Donald Trump répète que les États-Unis sont le seul pays du monde à appliquer le droit du sol (jus soli). C’est faux. Environ 35 pays accordent la nationalité de façon quasi-automatique à toute personne qui y naît, en particulier sur le continent américain.

Une trentaine pratique un droit du sol restreint ou différé, soumis à des conditions (durée de résidence des parents, naissance d’un parent dans le pays, obtention à la majorité). En France, un enfant né de parents étrangers ne devient automatiquement français à la naissance que si l’un d’eux est né en France.
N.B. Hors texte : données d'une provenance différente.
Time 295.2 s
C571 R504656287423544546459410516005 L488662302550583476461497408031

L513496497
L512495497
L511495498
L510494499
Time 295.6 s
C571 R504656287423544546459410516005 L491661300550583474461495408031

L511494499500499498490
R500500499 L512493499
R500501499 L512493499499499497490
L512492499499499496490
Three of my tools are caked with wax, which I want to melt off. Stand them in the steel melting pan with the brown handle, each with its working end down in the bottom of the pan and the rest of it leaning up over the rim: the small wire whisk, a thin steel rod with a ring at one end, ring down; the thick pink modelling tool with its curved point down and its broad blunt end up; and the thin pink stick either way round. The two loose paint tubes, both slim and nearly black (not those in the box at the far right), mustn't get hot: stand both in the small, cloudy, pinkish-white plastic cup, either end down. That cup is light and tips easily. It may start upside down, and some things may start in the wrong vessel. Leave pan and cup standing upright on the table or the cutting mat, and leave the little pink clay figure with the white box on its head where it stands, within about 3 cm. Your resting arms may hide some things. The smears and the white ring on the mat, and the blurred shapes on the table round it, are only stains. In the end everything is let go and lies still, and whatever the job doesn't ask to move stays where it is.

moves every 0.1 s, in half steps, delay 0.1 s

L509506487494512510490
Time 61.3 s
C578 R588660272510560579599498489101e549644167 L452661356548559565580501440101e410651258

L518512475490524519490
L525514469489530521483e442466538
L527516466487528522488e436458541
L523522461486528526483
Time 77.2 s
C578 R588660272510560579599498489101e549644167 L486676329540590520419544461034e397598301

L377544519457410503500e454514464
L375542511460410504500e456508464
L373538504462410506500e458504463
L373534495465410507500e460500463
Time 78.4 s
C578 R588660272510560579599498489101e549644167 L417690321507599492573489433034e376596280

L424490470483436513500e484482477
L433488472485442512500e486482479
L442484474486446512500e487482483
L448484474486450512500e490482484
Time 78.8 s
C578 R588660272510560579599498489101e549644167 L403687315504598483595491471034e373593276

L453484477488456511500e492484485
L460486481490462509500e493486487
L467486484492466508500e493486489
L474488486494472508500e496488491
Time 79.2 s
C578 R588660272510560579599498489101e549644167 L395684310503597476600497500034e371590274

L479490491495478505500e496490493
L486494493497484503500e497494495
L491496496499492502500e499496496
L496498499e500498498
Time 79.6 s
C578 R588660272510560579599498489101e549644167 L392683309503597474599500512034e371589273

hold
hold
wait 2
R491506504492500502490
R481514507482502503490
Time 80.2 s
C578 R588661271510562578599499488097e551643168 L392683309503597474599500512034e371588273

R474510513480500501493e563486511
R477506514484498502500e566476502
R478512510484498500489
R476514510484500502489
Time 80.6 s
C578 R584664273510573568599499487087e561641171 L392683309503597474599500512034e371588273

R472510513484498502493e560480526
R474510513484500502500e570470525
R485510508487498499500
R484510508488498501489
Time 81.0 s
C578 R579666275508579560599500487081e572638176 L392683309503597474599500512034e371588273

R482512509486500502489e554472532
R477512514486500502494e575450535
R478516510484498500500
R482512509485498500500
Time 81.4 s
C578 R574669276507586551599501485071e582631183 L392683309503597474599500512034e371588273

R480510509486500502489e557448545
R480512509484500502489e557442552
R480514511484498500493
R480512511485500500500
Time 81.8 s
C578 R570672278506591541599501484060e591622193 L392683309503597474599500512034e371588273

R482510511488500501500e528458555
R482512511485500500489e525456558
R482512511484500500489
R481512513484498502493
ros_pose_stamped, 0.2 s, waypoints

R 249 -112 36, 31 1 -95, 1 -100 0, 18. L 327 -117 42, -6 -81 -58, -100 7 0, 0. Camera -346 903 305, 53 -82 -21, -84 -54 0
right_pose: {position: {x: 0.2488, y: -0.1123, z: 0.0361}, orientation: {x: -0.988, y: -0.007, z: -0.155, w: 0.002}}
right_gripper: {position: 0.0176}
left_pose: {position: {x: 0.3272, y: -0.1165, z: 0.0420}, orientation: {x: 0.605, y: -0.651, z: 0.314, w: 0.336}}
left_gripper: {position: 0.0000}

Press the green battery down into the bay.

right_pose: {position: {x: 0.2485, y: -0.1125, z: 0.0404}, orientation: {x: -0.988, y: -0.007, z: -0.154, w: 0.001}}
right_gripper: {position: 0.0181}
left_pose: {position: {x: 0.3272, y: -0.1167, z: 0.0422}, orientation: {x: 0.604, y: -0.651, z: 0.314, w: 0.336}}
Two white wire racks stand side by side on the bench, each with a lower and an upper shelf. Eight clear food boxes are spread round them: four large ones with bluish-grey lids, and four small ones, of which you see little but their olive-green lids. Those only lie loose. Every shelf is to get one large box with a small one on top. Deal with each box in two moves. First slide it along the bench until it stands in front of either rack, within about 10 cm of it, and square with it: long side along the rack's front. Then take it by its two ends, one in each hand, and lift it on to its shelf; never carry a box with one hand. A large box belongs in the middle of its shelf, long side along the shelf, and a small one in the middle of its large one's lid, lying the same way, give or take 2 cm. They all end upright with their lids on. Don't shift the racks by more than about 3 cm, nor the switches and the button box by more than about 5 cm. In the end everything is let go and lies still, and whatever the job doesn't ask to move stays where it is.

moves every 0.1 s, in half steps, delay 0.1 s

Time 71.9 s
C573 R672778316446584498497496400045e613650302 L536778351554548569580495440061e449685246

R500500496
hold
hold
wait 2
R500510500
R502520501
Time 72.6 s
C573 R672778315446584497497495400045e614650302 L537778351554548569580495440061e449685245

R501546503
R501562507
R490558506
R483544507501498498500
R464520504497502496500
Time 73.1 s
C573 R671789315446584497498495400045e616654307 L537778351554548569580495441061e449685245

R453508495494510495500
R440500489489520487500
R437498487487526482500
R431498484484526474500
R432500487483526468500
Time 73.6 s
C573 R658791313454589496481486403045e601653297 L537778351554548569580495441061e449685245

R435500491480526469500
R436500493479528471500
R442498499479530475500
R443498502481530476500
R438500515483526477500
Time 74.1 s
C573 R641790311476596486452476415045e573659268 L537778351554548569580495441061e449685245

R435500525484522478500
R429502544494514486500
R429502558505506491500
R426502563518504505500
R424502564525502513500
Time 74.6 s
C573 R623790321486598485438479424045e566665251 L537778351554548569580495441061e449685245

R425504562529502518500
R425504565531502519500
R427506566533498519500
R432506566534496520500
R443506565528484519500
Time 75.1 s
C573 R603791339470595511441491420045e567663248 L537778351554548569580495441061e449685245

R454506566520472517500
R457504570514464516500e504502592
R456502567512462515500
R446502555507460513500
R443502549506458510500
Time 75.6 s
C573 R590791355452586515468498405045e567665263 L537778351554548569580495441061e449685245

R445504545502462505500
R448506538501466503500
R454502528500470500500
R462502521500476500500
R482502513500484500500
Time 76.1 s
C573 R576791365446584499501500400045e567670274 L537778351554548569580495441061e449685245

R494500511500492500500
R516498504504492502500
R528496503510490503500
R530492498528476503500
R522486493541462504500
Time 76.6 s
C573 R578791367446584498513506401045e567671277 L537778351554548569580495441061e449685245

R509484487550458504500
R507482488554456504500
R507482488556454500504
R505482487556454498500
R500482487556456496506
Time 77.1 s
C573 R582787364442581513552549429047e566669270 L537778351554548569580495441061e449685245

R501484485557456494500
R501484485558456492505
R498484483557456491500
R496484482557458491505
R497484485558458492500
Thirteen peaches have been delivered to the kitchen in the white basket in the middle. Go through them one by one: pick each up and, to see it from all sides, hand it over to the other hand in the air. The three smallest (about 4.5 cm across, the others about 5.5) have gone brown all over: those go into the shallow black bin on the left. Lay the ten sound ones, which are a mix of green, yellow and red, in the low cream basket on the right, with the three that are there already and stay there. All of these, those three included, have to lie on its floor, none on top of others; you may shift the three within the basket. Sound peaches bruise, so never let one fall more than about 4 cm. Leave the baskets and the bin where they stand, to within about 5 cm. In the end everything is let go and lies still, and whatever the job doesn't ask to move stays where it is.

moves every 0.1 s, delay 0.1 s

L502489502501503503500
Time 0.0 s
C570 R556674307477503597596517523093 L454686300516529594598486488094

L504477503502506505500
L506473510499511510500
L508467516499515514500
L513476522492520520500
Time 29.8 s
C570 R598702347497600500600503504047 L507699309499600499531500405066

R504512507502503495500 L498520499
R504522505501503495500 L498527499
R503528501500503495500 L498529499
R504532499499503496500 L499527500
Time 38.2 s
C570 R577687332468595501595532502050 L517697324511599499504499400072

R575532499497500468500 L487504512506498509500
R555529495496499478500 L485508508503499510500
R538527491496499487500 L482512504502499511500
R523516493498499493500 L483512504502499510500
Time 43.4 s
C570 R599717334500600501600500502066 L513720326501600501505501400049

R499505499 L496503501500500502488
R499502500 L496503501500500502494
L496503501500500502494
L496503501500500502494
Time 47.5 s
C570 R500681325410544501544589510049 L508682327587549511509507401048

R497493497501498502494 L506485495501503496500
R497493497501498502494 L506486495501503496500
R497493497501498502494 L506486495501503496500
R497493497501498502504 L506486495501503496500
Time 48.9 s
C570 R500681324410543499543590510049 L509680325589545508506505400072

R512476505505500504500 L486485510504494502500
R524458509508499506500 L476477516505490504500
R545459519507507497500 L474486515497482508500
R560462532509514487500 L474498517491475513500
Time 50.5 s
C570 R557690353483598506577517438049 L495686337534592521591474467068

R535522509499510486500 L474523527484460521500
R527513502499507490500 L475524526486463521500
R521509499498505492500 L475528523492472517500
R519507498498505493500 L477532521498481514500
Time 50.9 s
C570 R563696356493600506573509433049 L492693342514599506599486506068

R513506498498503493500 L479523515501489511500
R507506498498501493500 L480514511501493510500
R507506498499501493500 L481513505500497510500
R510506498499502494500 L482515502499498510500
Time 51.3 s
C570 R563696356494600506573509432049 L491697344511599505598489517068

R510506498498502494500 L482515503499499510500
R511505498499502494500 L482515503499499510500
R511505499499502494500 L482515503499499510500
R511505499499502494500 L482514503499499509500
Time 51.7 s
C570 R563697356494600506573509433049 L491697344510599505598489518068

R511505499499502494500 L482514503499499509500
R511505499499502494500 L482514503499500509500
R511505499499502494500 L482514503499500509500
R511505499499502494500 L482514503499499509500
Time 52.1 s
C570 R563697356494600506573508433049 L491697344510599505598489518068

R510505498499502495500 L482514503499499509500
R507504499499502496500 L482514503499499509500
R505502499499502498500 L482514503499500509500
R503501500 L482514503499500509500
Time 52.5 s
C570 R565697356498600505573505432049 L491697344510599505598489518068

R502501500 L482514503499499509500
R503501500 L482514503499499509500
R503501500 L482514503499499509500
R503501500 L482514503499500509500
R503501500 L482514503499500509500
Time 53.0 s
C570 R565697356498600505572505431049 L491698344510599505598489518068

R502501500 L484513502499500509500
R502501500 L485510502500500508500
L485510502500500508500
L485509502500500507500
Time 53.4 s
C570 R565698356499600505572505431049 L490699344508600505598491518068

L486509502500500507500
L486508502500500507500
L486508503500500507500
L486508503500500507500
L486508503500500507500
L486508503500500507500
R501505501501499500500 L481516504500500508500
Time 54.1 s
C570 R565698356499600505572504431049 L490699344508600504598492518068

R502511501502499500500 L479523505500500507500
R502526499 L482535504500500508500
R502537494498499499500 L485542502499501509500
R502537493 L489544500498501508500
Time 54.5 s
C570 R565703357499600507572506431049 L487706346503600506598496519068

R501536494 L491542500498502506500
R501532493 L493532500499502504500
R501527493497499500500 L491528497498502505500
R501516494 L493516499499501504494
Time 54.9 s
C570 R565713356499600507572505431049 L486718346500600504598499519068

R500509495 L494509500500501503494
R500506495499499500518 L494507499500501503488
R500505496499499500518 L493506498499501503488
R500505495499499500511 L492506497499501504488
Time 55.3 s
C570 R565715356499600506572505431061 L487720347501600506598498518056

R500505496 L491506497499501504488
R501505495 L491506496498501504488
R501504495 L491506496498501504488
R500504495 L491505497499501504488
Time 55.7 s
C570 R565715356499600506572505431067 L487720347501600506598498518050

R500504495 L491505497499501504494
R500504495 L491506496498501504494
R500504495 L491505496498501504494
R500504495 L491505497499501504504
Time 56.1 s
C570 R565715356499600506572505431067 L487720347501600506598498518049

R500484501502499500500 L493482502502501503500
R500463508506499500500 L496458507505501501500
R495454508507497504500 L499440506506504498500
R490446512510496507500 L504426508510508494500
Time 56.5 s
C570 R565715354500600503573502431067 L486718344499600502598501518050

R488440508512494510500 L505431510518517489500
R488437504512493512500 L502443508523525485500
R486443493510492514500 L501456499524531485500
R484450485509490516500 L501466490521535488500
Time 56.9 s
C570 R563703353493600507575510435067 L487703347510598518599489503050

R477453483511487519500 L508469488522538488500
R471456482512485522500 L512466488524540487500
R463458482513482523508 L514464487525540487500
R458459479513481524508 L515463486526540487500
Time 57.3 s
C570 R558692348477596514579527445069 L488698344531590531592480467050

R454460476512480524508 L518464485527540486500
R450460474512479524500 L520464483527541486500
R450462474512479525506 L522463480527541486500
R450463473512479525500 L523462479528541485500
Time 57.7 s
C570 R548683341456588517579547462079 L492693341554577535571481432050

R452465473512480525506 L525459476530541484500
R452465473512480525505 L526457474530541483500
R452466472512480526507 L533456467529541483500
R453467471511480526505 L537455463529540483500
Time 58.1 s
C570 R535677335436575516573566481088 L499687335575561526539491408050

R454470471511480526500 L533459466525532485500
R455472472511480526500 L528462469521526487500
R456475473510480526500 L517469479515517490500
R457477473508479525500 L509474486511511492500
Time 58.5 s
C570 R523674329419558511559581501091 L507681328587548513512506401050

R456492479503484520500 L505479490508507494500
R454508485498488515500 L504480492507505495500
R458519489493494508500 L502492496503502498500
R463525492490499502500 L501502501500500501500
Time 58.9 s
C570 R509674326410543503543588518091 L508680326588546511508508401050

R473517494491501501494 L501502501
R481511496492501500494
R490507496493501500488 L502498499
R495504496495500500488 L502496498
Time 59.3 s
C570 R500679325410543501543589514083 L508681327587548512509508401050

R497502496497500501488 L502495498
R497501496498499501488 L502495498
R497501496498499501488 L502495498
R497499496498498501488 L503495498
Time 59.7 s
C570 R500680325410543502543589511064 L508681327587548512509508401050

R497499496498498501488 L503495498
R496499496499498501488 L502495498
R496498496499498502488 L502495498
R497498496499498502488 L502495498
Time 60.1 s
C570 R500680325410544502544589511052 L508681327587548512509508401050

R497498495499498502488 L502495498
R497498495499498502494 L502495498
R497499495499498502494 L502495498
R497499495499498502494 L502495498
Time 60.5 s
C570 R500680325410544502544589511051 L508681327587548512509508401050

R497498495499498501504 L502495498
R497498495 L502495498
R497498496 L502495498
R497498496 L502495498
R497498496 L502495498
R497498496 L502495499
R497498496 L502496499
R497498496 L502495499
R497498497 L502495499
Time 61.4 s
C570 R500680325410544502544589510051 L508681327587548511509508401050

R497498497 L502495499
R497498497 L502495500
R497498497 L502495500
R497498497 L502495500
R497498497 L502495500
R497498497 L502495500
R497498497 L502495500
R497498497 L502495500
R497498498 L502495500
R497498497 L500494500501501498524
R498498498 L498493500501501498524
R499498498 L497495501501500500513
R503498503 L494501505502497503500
Il peut l’obtenir à 18 ans s’il y réside.

L’argument n’a d’ailleurs pas beaucoup ému les juges. « Nous essayons d’interpréter le droit américain à la lumière de la jurisprudence américaine et de l’histoire américaine, a déclaré le juge Brett Kavanaugh, conservateur. C’est en tout cas ce que je m’efforce de faire… Pourquoi devrions-nous nous demander, même si je comprends l’argument d’un point de vue politique, “Tiens, pourquoi les pays européens n’ont-ils pas ça ?” » Les neuf juges doivent trancher d’ici au 4 juillet.